Heuristics and Filtering: Apply different kinds of heuristics and filtering to prepare a well-balanced feed that is personalized for the end user.
Mixing and Serving: Mix the tweets with other non-tweet content and then display them to the end user
Let’s take a deep dive into each of these points to understand better.
1. Candidate Sourcing
Twitter filters out the best 1500 tweets from a pool of hundreds of millions of tweets for the user’s timeline. These tweets consist of a 50:50 ratio of In-Network Tweets and Out-of-Network tweets. In-network tweets consist of those tweets from people which you follow and Out-of-Network tweets consist of those tweets from people which you don’t follow. Let’s discuss one specific problem related to each of them.
In-network tweets: The main problem is how to rank all in-network tweets so that the timeline is most relevant to you.
Twitter ranks all the in-network tweets using a machine-learning model called Real-Graph which predicts the likelihood of engagement between two users. The higher the Real Graph score between you and the author of the Tweet, the more of their tweets Twitter will include.
Out-of-network tweets: The main problem is how to tell if a certain tweet is relevant to you if you don’t follow the author.
To be honest, this is a trickier problem and involves a lot of prediction-based algorithms. Twitter solves the problem by using two approaches: 1) Social Graph: In this approach, Twitter developed GraphJet which is a graph processing engine that maintains a real-time interaction graph between users and Tweets. Twitter’s algorithm traverses this graph of engagements to find out what tweets the people you follow recently engaged with. 2) Embedding spaces: This approach is a more generic one that calculates content similarity between other people's tweets and your interests.

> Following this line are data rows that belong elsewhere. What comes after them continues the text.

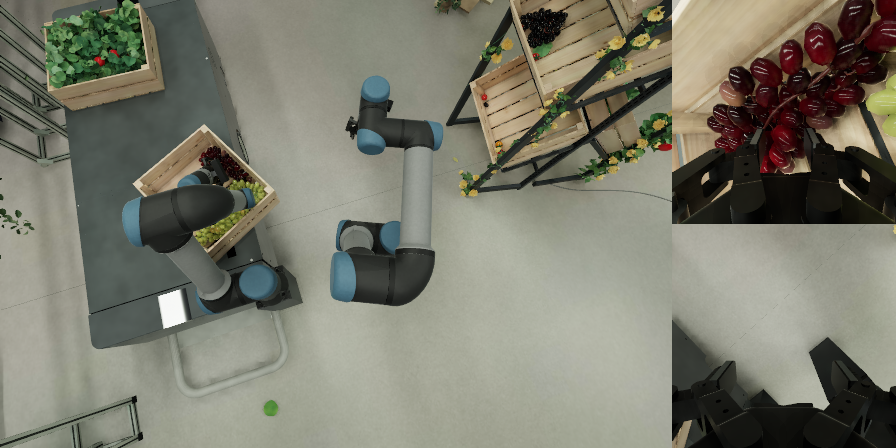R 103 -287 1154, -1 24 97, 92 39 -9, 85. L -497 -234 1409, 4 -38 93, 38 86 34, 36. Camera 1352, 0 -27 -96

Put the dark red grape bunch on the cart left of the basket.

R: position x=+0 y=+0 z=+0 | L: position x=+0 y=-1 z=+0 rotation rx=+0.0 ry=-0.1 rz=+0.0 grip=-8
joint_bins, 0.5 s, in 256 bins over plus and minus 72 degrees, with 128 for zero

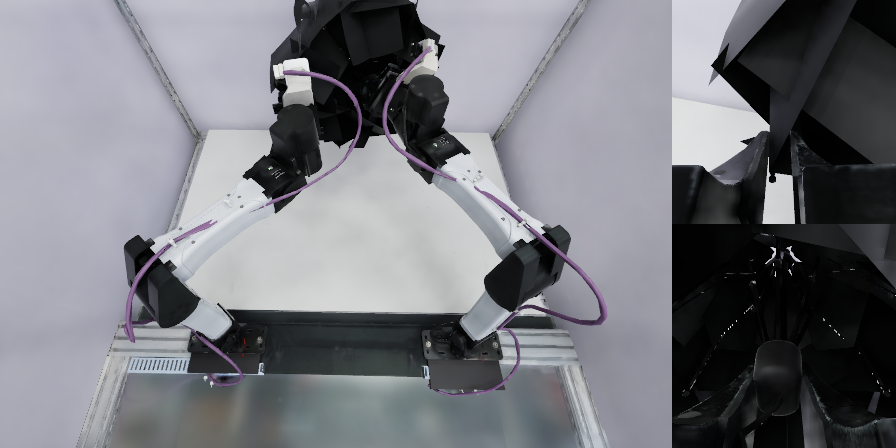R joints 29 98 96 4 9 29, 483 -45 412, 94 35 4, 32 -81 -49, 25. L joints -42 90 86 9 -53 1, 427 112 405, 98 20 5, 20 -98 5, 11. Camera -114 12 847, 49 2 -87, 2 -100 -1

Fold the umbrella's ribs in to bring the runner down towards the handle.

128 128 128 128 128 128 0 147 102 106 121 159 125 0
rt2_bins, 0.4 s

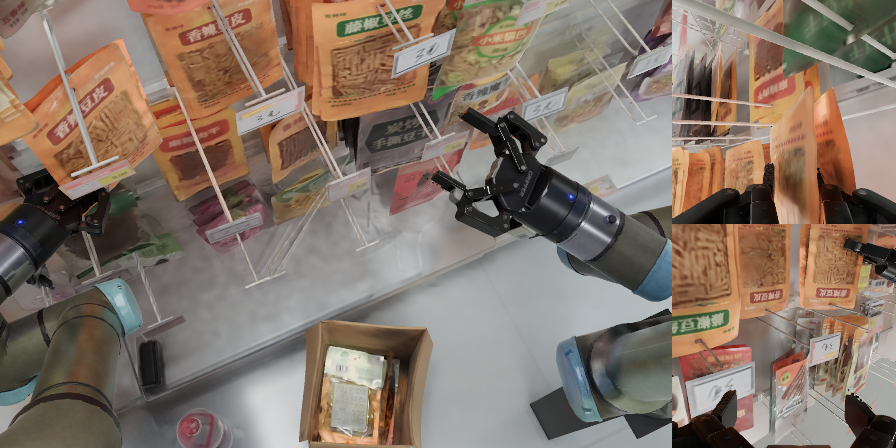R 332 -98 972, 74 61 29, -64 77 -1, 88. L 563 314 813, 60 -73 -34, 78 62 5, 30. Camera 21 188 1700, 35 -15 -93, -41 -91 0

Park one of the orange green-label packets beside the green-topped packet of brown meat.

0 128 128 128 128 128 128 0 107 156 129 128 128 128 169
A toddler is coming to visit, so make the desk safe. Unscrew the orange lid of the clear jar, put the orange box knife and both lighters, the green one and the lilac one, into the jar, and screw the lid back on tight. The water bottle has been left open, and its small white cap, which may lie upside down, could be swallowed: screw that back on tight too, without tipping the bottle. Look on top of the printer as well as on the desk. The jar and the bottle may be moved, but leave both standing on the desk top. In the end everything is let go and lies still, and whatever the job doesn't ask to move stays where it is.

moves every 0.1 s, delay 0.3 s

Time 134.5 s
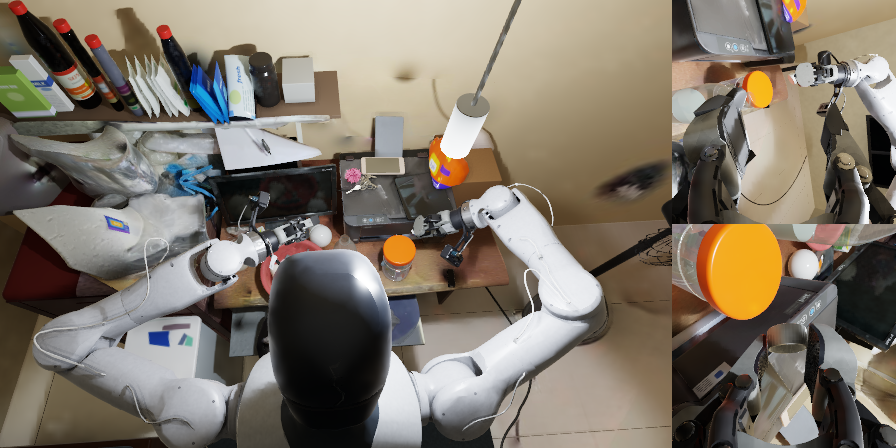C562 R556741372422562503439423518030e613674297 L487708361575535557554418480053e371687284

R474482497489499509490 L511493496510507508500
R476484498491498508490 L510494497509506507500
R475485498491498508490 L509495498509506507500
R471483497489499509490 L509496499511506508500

Overall, a blend of In-Network tweets and out-of-network tweets is prepared and the best 1500 tweets are collected.
2. Ranking
At this point, the candidate sourcing is completed and now the 1500 tweets are treated equally. These tweets are now ranked using a ~48M parameter neural network that is continuously trained on real-time tweet interactions to optimize for positive engagement which means more likes, comments, and retweets.
After doing all the required processing, the ranking engine outputs ten labels for each tweet, where each label represents the probability of an engagement.
As per the source code from Twitter’s Github, the ten labels produced are:
scored_tweets_model_weight_fav: The probability the user will favorite the Tweet.
scored_tweets_model_weight_retweet: The probability the user will Retweet the Tweet.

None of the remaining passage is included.